【新唐人2016年12月20日】
中国で大気汚染問題が悪化しています。四川省成都市ではPM2.5の濃霧が半月近くも続いており、政府に対応を求める抗議活動が市民の間に広まっています。これに脅威を感じた現地当局は、PM2・5に関する批判や情報転送を禁止する通達を出し、抗議活動を鎮圧しようとしています。
楊逸(よういつ)さんや劉珂(りゅうか)さんら成都市に住む芸術家は12日、市中心部に建つ孫文の銅像の下で、マスクをつけて座り込みを行ったところ、10分ほどで警察に連行されました。
成都市の人権活動家、黄暁敏(こうぎょうびん)さんは13日、『新唐人』に対し、この数日間で環境汚染に関する民衆の抗議活動が弾圧されていると語りました。
成都市在住人権活動家 黄暁敏さん:「捕まったり捜査対象となったりしているのはマスクをしていたとか、PM2.5に関してだけのことではありません。大勢の民衆がこの深刻な環境汚染に我慢できず、マスクをつけて抗議の意思を表しているのです。」
11月末以降、成都の広い範囲でPM2.5の濃霧が発生しているのを受け、4日、「成都を愛している。息をさせてくれ」と題した抗議活動がネットで発起され、市民にマスクをつけて市中心部の天府(てんふ)広場で抗議をするよう呼びかけました。
これに呼応して、多くの市民がマスクをつけスローガンを掲げてスモッグの中に立つ写真をネットにアップしました。
抗議活動を鎮圧するため、現地政府は特殊警察を出動させ、天府広場を封鎖しました。
成都市内には警官や私服警官が配備され、黒い煙を排出する彭州(ほうしゅう)石油化学工業の写真を撮らせないようにし、ドローンで撮影した者数人が逮捕されました。

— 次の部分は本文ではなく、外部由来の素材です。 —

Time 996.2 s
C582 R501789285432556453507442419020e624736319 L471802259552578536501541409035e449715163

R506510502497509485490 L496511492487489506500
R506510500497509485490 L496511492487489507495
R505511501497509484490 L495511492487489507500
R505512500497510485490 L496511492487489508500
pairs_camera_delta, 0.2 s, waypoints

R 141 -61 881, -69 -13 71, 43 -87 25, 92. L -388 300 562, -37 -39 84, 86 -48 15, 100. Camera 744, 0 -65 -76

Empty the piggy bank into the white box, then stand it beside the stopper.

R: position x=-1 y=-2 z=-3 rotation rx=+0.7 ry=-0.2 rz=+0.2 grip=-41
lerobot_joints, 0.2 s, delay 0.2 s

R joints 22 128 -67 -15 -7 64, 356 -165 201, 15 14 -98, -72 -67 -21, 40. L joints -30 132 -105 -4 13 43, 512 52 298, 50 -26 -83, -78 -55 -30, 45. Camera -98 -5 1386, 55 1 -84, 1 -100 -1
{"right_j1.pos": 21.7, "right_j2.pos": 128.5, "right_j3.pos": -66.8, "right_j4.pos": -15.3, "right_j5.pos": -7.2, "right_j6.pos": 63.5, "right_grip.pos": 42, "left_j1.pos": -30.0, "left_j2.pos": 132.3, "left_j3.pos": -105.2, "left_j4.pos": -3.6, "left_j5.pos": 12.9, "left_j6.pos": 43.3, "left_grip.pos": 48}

成都市民の劉さんは、9日から成都の各機関の役人は部下らに対して、天府広場へ行かないようにと警告していると言います。
成都市民 劉さん:「国営企業などの政府機関や工場には、土日2日間、自分が管轄する公務員や幹部、一般職員が広場で横断幕を掲げたり、スローガンを叫んだり、マスクをつけたりして抗議することを禁止するようにとの通達が出ました。成都ではこの3~4日間、『彭州』『マスク』などの用語の利用が警戒されています。」
12日には、成都市の学校全校が緊急会議を開き、学生のマスク着用やスモッグに関する話題について討論したり、天府広場へ出かけることを禁じました。
現地当局は、もしも大量にマスクを購入したり、「人体の健康」に関する内容の記載物をコピーした者がいたら、通報するようにとの通知を発布しています。
成都市在住人権活動家 黄暁敏さん:「実際には、強大な力を持たない市民が、自分の考えを表明するためにマスクを着用してある場所へ行くということが、当局にとっては権力を脅かすものであり、治安の不安定をもたらす要因になると考えているので、こうした方法で鎮圧しているのです。」
現地の市民は、300億人民元以上を投資して建設された「彭州石化(彭州石油化学工業基地)」によって大気汚染がさらに深刻化したと考えています。2008年から2013年にかけ、現地住民の抗議活動はことごとく鎮圧されています。
新唐人テレビがお伝えしました。